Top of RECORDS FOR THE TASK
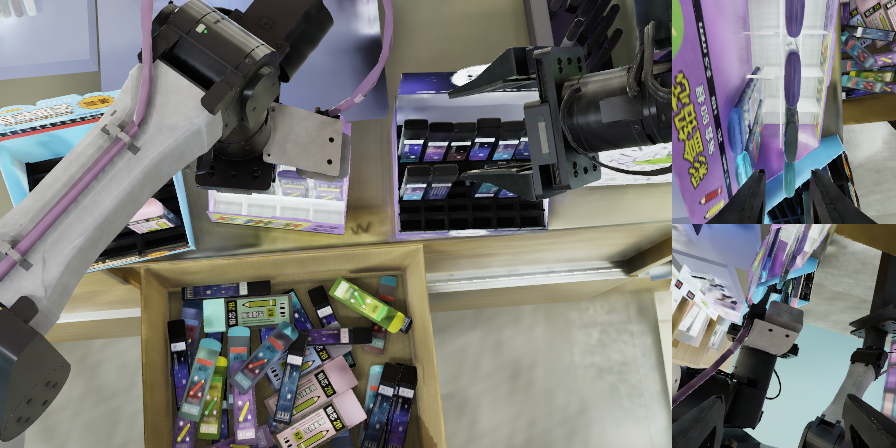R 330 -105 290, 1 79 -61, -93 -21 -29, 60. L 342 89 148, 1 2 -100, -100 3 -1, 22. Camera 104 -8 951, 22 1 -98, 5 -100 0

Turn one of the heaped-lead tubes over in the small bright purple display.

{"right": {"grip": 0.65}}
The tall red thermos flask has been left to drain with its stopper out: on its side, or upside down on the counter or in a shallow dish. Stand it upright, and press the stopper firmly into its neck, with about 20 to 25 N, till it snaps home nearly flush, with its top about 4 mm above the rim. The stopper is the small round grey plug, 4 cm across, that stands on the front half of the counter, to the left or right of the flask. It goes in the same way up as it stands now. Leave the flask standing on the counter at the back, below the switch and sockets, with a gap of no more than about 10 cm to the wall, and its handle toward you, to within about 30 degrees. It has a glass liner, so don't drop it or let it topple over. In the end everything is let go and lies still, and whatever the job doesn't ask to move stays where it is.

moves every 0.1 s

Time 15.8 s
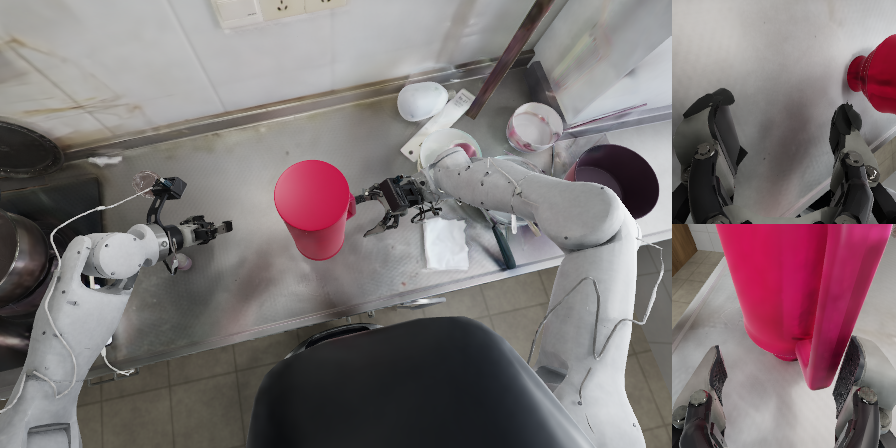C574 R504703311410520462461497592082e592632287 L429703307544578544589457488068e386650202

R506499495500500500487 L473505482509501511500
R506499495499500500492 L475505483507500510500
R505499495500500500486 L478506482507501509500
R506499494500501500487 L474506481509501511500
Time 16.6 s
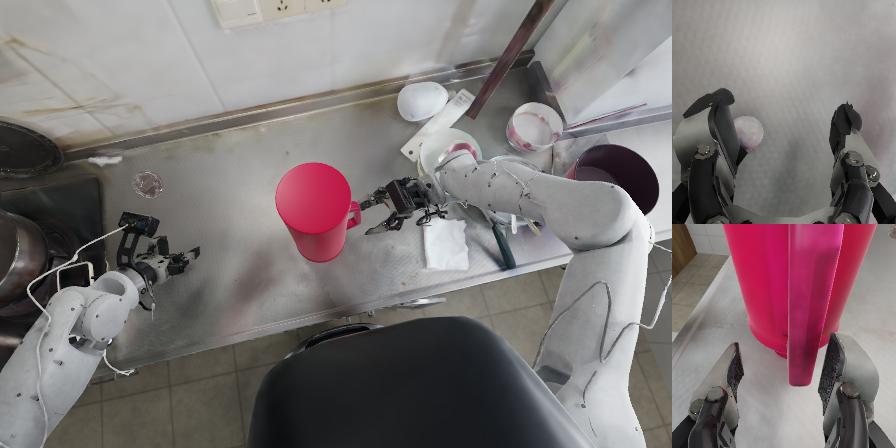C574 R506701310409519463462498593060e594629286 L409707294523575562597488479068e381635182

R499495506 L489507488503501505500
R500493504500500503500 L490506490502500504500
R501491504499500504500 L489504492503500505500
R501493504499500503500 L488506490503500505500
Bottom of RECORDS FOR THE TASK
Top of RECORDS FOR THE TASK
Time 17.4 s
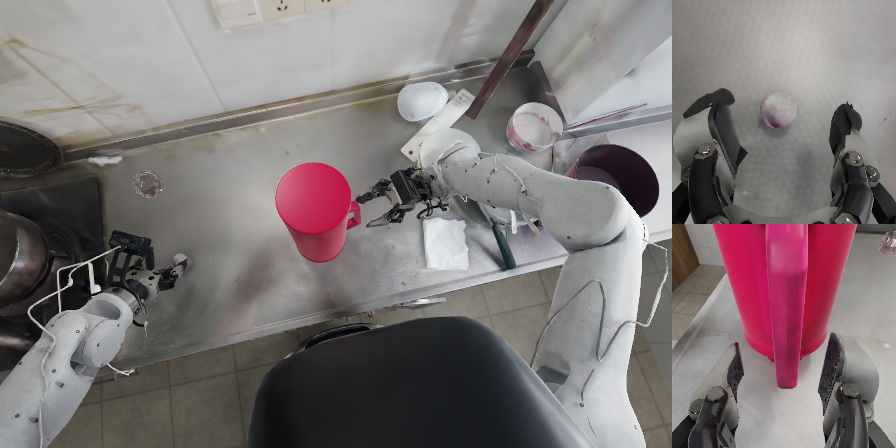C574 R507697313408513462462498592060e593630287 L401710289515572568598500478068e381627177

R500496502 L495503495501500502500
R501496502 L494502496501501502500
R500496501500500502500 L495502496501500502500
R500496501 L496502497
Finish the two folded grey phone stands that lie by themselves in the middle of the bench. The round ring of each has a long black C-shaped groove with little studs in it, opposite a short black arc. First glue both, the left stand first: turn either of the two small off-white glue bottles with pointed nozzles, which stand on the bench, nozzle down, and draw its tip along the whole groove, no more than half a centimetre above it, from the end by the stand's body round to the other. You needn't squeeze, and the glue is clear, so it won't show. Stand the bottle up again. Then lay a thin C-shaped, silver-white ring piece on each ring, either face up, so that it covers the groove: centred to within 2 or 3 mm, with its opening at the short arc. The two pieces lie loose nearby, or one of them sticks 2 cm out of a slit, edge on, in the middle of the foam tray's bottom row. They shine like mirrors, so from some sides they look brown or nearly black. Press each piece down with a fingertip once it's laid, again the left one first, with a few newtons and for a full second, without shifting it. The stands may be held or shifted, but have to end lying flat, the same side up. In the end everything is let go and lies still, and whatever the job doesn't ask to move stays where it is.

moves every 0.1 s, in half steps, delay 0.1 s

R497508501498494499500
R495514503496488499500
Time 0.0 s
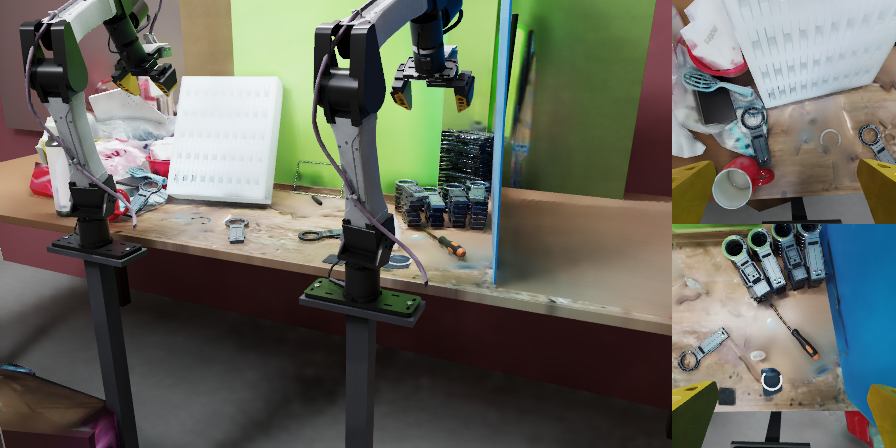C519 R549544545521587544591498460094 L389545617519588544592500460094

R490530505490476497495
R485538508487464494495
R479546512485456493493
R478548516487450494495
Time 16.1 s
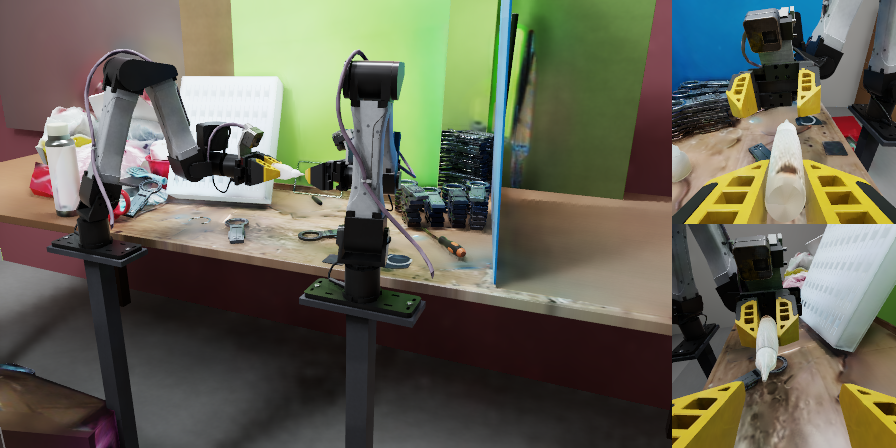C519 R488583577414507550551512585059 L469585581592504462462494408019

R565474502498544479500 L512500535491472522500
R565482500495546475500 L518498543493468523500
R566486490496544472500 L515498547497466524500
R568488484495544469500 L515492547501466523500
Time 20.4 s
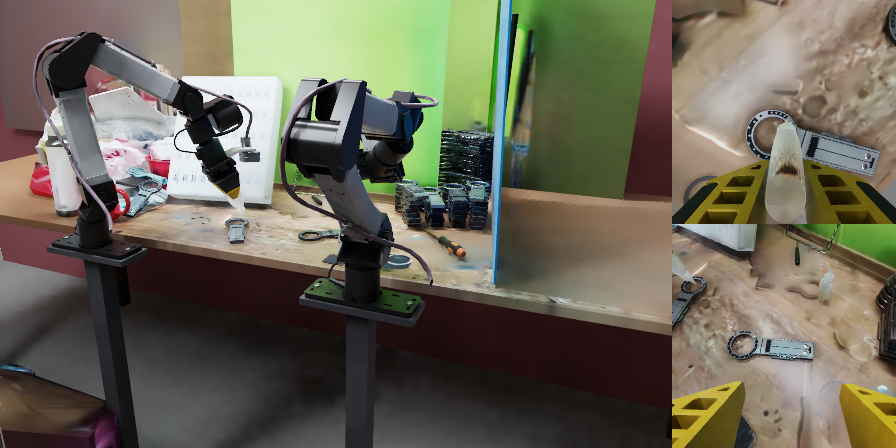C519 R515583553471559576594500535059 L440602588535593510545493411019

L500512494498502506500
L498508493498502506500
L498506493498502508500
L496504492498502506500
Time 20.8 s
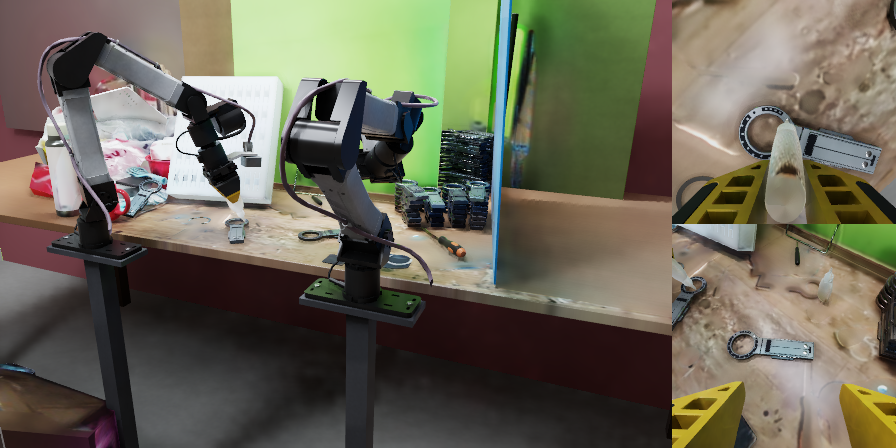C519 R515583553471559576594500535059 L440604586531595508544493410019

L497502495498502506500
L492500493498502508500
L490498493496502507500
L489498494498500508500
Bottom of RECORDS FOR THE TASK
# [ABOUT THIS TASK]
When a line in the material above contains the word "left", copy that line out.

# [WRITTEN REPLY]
The tall red thermos flask has been left to drain with its stopper out: on its side, or upside down on the counter or in a shallow dish. Stand it upright, and press the stopper firmly into its neck, with about 20 to 25 N, till it snaps home nearly flush, with its top about 4 mm above the rim. The stopper is the small round grey plug, 4 cm across, that stands on the front half of the counter, to the left or right of the flask. It goes in the same way up as it stands now. Leave the flask standing on the counter at the back, below the switch and sockets, with a gap of no more than about 10 cm to the wall, and its handle toward you, to within about 30 degrees. It has a glass liner, so don't drop it or let it topple over. In the end everything is let go and lies still, and whatever the job doesn't ask to move stays where it is.
Finish the two folded grey phone stands that lie by themselves in the middle of the bench. The round ring of each has a long black C-shaped groove with little studs in it, opposite a short black arc. First glue both, the left stand first: turn either of the two small off-white glue bottles with pointed nozzles, which stand on the bench, nozzle down, and draw its tip along the whole groove, no more than half a centimetre above it, from the end by the stand's body round to the other. You needn't squeeze, and the glue is clear, so it won't show. Stand the bottle up again. Then lay a thin C-shaped, silver-white ring piece on each ring, either face up, so that it covers the groove: centred to within 2 or 3 mm, with its opening at the short arc. The two pieces lie loose nearby, or one of them sticks 2 cm out of a slit, edge on, in the middle of the foam tray's bottom row. They shine like mirrors, so from some sides they look brown or nearly black. Press each piece down with a fingertip once it's laid, again the left one first, with a few newtons and for a full second, without shifting it. The stands may be held or shifted, but have to end lying flat, the same side up. In the end everything is let go and lies still, and whatever the job doesn't ask to move stays where it is.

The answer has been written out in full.